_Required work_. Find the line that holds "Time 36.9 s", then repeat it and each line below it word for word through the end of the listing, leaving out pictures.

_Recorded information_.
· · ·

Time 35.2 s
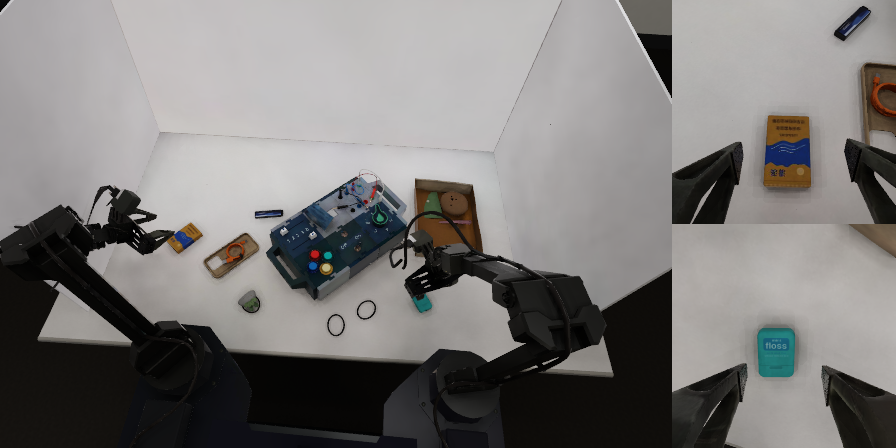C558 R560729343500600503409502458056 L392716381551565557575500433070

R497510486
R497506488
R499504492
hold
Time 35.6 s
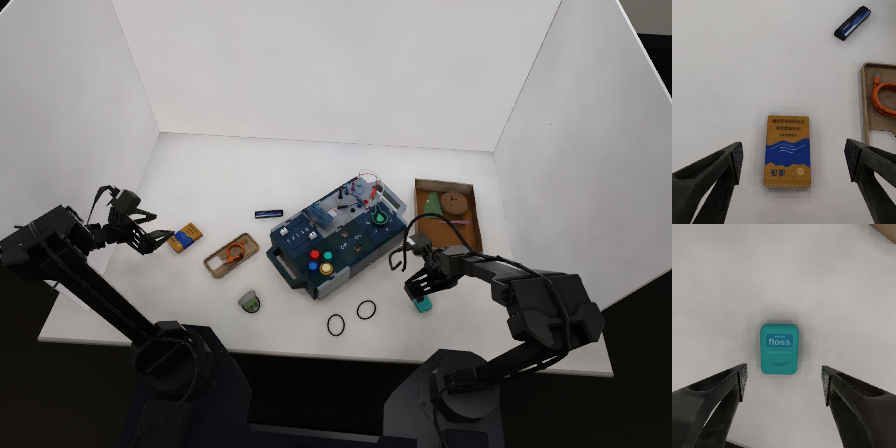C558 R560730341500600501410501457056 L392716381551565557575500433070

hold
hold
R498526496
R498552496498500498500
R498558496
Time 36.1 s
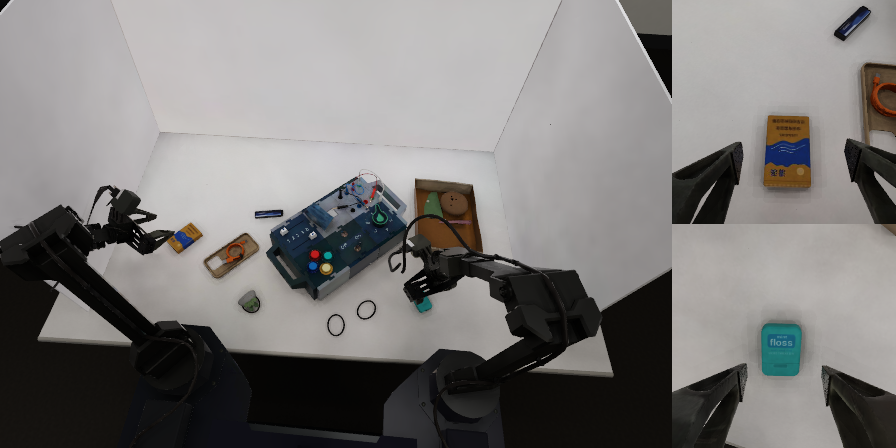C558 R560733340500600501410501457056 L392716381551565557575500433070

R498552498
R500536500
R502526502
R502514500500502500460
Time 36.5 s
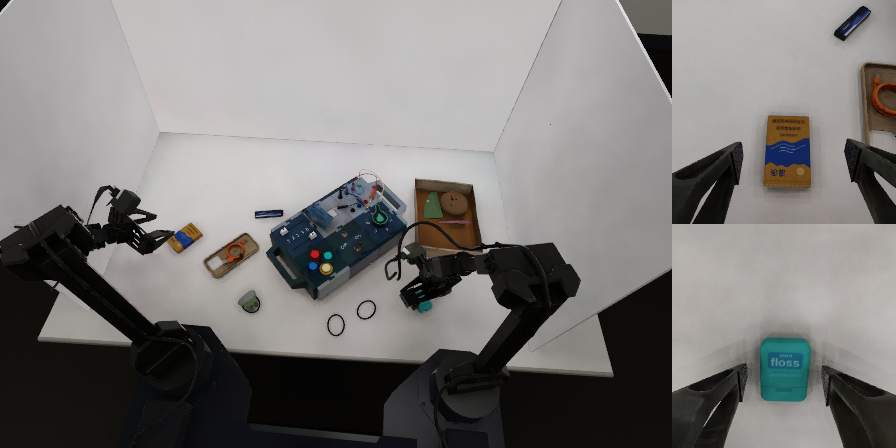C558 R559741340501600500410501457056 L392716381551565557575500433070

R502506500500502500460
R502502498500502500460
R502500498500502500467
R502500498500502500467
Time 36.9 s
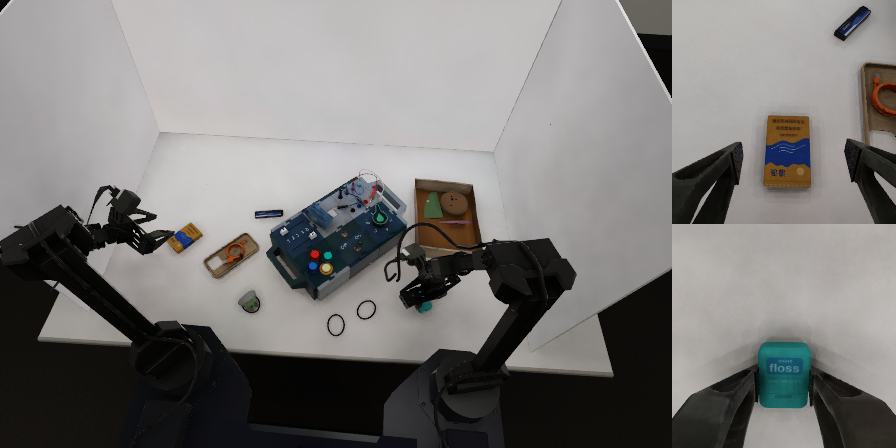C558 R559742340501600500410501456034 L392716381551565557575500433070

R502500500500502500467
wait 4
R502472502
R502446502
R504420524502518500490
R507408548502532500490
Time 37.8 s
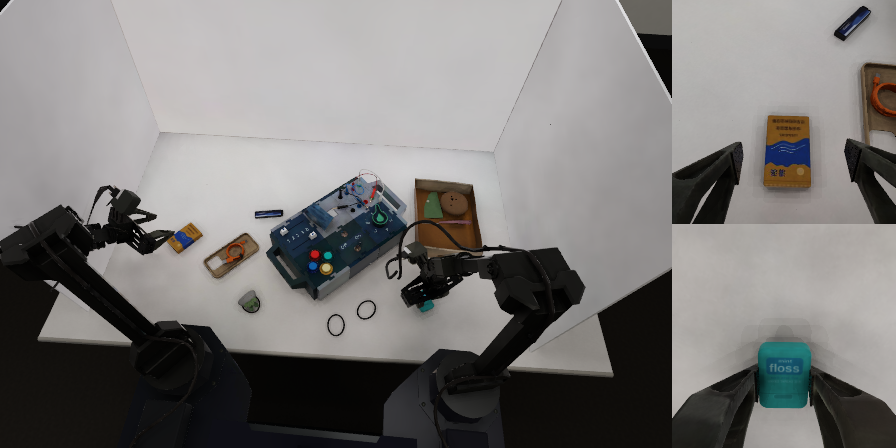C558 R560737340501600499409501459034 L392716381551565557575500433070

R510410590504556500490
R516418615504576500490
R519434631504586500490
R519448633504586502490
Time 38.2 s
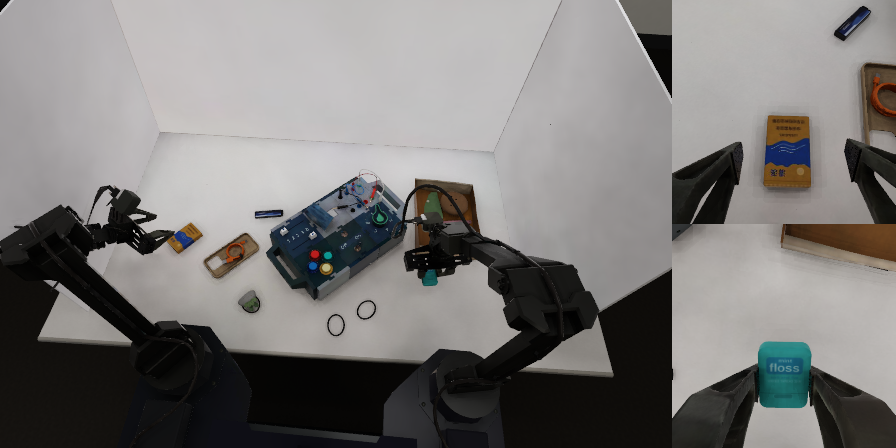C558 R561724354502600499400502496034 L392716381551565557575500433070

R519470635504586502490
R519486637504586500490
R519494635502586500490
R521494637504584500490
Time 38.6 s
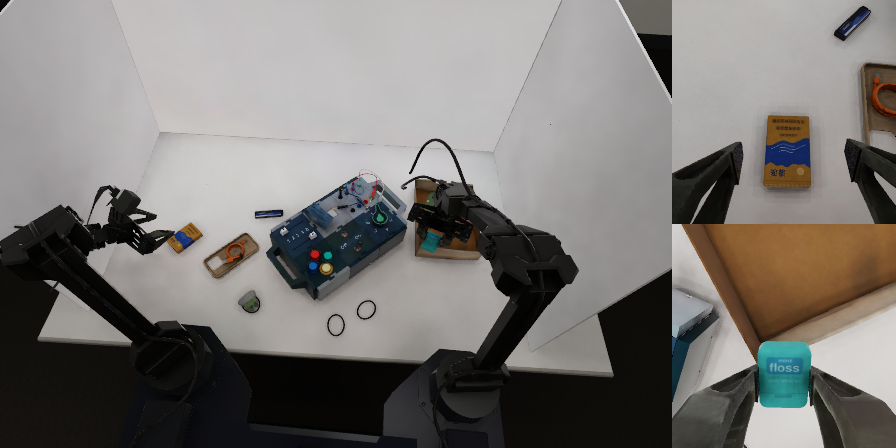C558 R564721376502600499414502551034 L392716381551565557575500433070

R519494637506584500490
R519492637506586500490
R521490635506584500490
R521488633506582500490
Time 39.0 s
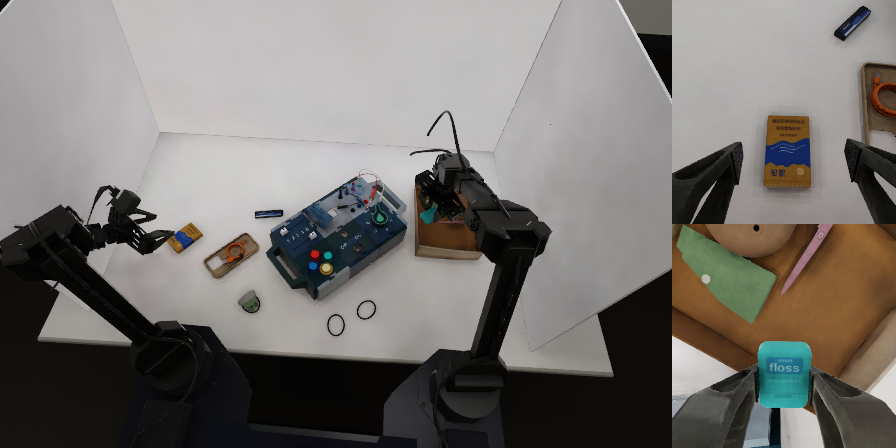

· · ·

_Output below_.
Time 36.9 s
C558 R559742340501600500410501456034 L392716381551565557575500433070

R502500500500502500467
wait 4
R502472502
R502446502
R504420524502518500490
R507408548502532500490
Time 37.8 s
C558 R560737340501600499409501459034 L392716381551565557575500433070

R510410590504556500490
R516418615504576500490
R519434631504586500490
R519448633504586502490
Time 38.2 s
C558 R561724354502600499400502496034 L392716381551565557575500433070

R519470635504586502490
R519486637504586500490
R519494635502586500490
R521494637504584500490
Time 38.6 s
C558 R564721376502600499414502551034 L392716381551565557575500433070

R519494637506584500490
R519492637506586500490
R521490635506584500490
R521488633506582500490
Time 39.0 s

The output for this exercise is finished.